Two general attitudes to the process of development found in professional economic analysis and
public discussions:
1. it is a fierce process with much blood sweat and tears, where wisdom demands toughness, and a
calculated neglect of ‘soft-headed’ concerns such as social safety nets, social services, ‘too early’
political rights, civil rights and the luxury of democracy.
2. it is a friendly process exemplified by such things as mutually beneficial exchanges (Adam Smith),
social safety nets, political liberties, social development etc
This book supports the latter, seeing freedom as both the primary end and the principal means of
development.
e.g.’’is political participation and dissent conducive to development?’’ – development includes that
freedom of political participation.
So freedom is intrinsic and instrumental to development.
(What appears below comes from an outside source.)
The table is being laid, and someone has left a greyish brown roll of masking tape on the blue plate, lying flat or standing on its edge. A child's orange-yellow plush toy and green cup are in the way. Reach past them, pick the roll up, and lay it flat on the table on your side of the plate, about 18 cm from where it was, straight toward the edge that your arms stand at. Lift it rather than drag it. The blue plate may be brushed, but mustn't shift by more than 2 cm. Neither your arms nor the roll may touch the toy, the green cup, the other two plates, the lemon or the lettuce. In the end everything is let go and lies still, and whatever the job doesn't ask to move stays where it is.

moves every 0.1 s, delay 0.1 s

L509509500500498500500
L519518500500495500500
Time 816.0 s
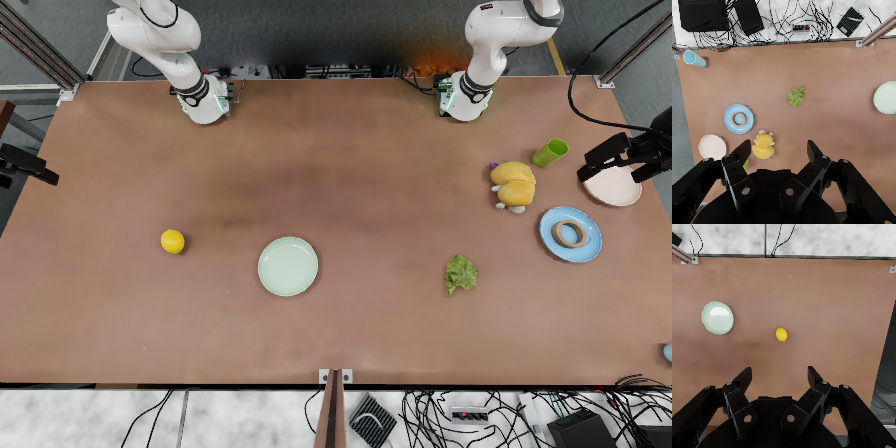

Different kinds of freedom interrelate with
one another, and freedom of one type may greatly help in advancing freedom of other types.
Instrumental freedoms:
political freedoms – including civil rights – the opportunities people have to determine who should
govern and on what principles, the possibility to scrutinise and criticise authorities, freedom of
political expression and uncensored press, choose between political parties etc
economic facilities - opps to utilise economic resources for the purpose of consumption or production
or exchange. Economic entitlements will depend on resources owned or available for use, conditions
of exchange. Availability and access to finance important here.
social opportunities – arrangements society makes for education, health care etc – to help people to
live better – this helps them to participate in economic and political activities as well as being a good
thing in its own right.
transparency guarantees – the openness that people can expect when dealing with one another
protective security – to prevent people on the verge of vulnerability from succumbing to deprivation –
e.g. fixed institutional arrangements such as unemployment benefits, and ad hoc arrangements such
as famine relief.
In east Asia and south east Asia widespread economic participation has been easier to achieve than in
say Brazil, India or Pakistan, because of basic education, health care, and early completion of effective
land reforms.
Two interesting contrasts here:
1. countries with high economic growth – contrast between a. those with success in raising length
and quality of life (S.Korea and Taiwan) and b. those with less success (Brazil)
2. for economies with success in raising length and quality of life the contrast between a. those
with great success in high economic growth (S>Korea and Taiwan) and b. those without much
success in high economic growth (Sri Lanka, pre reform China, Indian state of Kerala).Here this
is not growth led but support led – through education, health care and other social
arrangements.
Can ask the question whether poor countries can afford a support led process – but it is in these
countries that the relevant social services are very labour intensive and thus relatively inexpensive in
low wage economies. It is of course better to have high incomes as well since there are other
freedoms that low incomes remove. Can be over convinced by longevity argument.
In modern use of utility in contemporary choice theory its identification with pleasure or desire
fulfilment has been largely abandoned in favour of seeing utility simply as a numerical representation
of a person’s choice. This change has occurred (not because of problems of mental adjustment but)
mainly in reaction to the criticisms that interpersonal comparisons of different peoples minds were
meaningless from the scientific point of view. Robbins argued there are ‘no means whereby such
comparisons can be accomplished’. Economists convinced themselves there was something
methodologically wrong in using interpersonal comparisons of utilities ---- a person’s preference.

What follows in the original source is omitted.